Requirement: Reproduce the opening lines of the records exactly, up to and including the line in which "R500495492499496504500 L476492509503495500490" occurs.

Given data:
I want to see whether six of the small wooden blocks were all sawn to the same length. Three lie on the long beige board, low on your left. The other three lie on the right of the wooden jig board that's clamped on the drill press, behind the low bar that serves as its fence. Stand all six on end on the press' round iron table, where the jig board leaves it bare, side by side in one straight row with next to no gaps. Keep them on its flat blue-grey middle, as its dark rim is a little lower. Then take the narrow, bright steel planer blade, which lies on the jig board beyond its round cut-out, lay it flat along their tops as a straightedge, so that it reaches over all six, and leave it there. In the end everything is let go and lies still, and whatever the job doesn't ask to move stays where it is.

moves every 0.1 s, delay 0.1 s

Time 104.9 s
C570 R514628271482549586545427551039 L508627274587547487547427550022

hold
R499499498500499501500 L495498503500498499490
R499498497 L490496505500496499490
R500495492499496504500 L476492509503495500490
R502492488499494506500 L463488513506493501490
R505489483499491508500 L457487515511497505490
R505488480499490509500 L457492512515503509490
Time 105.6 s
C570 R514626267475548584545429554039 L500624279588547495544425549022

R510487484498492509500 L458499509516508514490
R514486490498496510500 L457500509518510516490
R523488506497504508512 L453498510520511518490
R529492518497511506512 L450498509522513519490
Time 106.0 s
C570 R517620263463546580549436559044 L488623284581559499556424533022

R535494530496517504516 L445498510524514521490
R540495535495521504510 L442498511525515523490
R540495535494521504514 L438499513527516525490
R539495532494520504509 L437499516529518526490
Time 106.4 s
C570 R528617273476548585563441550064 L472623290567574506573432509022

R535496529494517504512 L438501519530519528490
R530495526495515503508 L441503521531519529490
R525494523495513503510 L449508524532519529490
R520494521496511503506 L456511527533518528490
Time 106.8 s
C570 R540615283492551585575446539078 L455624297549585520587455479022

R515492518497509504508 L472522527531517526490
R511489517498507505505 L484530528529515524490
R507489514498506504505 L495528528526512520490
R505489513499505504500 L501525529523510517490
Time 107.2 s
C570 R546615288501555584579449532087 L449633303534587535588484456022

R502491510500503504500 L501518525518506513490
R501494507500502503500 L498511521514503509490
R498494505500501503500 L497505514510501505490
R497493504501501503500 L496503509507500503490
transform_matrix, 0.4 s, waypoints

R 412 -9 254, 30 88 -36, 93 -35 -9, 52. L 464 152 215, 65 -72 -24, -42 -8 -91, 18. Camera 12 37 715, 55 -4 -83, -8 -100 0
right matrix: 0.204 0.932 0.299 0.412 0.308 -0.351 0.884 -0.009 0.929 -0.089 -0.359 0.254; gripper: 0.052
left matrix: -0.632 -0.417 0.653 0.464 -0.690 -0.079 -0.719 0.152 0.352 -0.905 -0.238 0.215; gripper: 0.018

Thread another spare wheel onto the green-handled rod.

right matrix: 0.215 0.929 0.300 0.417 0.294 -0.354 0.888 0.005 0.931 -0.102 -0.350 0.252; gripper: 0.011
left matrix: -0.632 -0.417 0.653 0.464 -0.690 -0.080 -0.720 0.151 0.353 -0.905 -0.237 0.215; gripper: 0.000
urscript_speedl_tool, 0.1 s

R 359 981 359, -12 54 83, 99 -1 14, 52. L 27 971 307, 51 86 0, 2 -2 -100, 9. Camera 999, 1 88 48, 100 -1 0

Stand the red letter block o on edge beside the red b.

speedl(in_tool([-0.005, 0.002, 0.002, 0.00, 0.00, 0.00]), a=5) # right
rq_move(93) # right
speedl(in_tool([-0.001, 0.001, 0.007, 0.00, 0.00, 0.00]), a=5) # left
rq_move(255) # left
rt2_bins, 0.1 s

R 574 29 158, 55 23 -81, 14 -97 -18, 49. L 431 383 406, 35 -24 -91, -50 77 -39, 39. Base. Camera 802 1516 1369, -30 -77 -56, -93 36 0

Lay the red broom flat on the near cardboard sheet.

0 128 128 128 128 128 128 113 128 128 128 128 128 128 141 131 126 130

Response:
I want to see whether six of the small wooden blocks were all sawn to the same length. Three lie on the long beige board, low on your left. The other three lie on the right of the wooden jig board that's clamped on the drill press, behind the low bar that serves as its fence. Stand all six on end on the press' round iron table, where the jig board leaves it bare, side by side in one straight row with next to no gaps. Keep them on its flat blue-grey middle, as its dark rim is a little lower. Then take the narrow, bright steel planer blade, which lies on the jig board beyond its round cut-out, lay it flat along their tops as a straightedge, so that it reaches over all six, and leave it there. In the end everything is let go and lies still, and whatever the job doesn't ask to move stays where it is.

moves every 0.1 s, delay 0.1 s

Time 104.9 s
C570 R514628271482549586545427551039 L508627274587547487547427550022

hold
R499499498500499501500 L495498503500498499490
R499498497 L490496505500496499490
R500495492499496504500 L476492509503495500490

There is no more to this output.